Sunday, February 12, 2017

Festive Portobello Mushroom Wellington from Bosh!


The most difficult part of this beautiful recipe is finding chestnuts. I had never used chestnuts in any capacity, so I was really interested to taste them and learn that they have a very meaty taste and texture. Luckily, I found whole, cooked, and peeled nuts. I can’t imagine the amount of work involved to peel and roast (or steam?) 2 Cups of chestnuts, so look all over your town for prepared nuts….and then forge ahead! This is really a simple recipe and such a beautiful presentation! I am going to remember this for Thanksgiving or Christmas or a dinner party or when company is coming or Sunday dinner or ….. whenever!
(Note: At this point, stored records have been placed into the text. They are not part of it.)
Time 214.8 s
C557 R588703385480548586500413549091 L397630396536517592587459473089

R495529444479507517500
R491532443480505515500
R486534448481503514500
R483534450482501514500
I served my wellington with mashed potatoes, peas, and a mushroom gravy. Festive, indeed!


Here’s what you need (directly from the Bosh! Facebook page)
4 portobello mushrooms
4 cloves garlic, minced
1 T fresh thyme (I used 1 t dried)
1 T fresh rosemary (I used 1 t dried)
Olive oil
Salt and pepper

1 red onion, minced
1 T fresh rosemary (I used 1 t dried)
Salt and pepper
1 C white wine (dry)
½ T brown sugar
2 C chestnuts
2 C pecans
2 slices seeded bread
½ C vegetable broth

Short crust pastry (I used 2 sheets of puff pastry)
½ C non-dairy, unsweetened milk

Here’s what you do:

Thaw the puff pastry according to the package.
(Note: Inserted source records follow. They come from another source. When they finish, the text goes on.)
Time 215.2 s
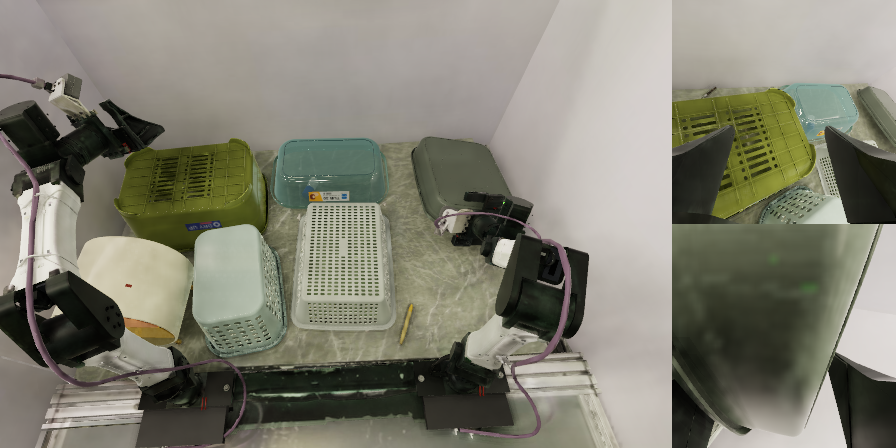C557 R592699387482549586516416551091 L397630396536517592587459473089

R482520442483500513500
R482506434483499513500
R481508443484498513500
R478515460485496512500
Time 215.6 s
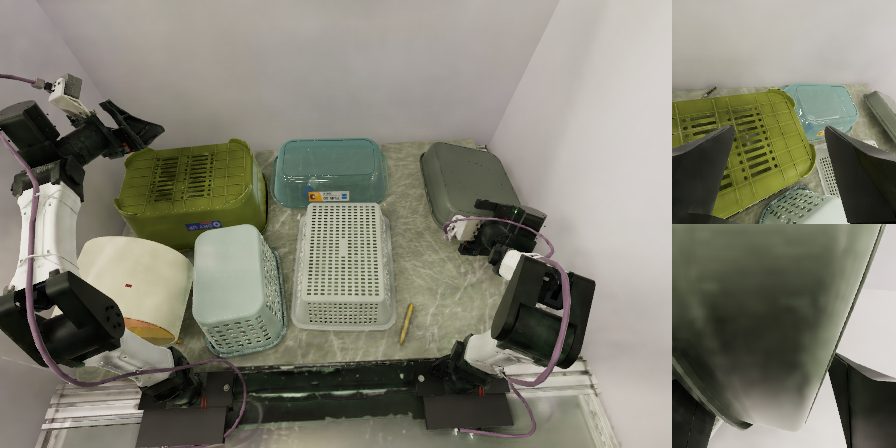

Clean, trim, and roast the mushrooms. I like to scrape out the black gills, but for this recipe, I left the stem intack. Season them with salt, pepper, thyme, rosemary and a splash of olive oil and bake at 400 degrees for about 15 minutes. Make sure they are nice and soft.  Allow to cool.

Saute the onion in olive oil until translucent. Add rosemary thyme, salt, and pepper. Add the wine and simmer for a bit. Add the brown sugar and caramelize the onions. Set aside.

Process the chestnuts, pecans, and bread in a food processor until it’s all crumbs. Pour into a large bowl and add the onion mixture and mix well. Slowly add the veg broth until the mixture clumps up … not too wet, not too dry. Your hands are the best tool here. 

Here comes the fun part. Place the pastry on a parchment lined baking sheet. Arrange a large amount of the nut mixture over one sheet of pastry, forming it into a long oval of sorts. You’ll need to leave about 1 inch all around the edges. Arrange the four mushrooms over the nuts and then arrange the remaining nut mixture over the mushrooms. For me, it was difficult to get all the nut mixture in, but use whatever you can. The mushrooms should all be encased in the nut mixture. (A hint for the mushrooms: place one right side up, then the next one upside down, then the next one right side up, and the last one upside down. Snuggle them in nice and tight.)



Place the second sheet of pastry over the mound of goodness and crimp the edges with a fork. Trim and use the excess pastry to decorate the top of your wellington. Use a fork to make air holes. Brush the pastry with milk.

Bake on a parchment lined baking sheet at 400 degrees for about 40 minutes, but be sure to check it once in a while.

Cool for a bit and slice carefully with a serrated knife.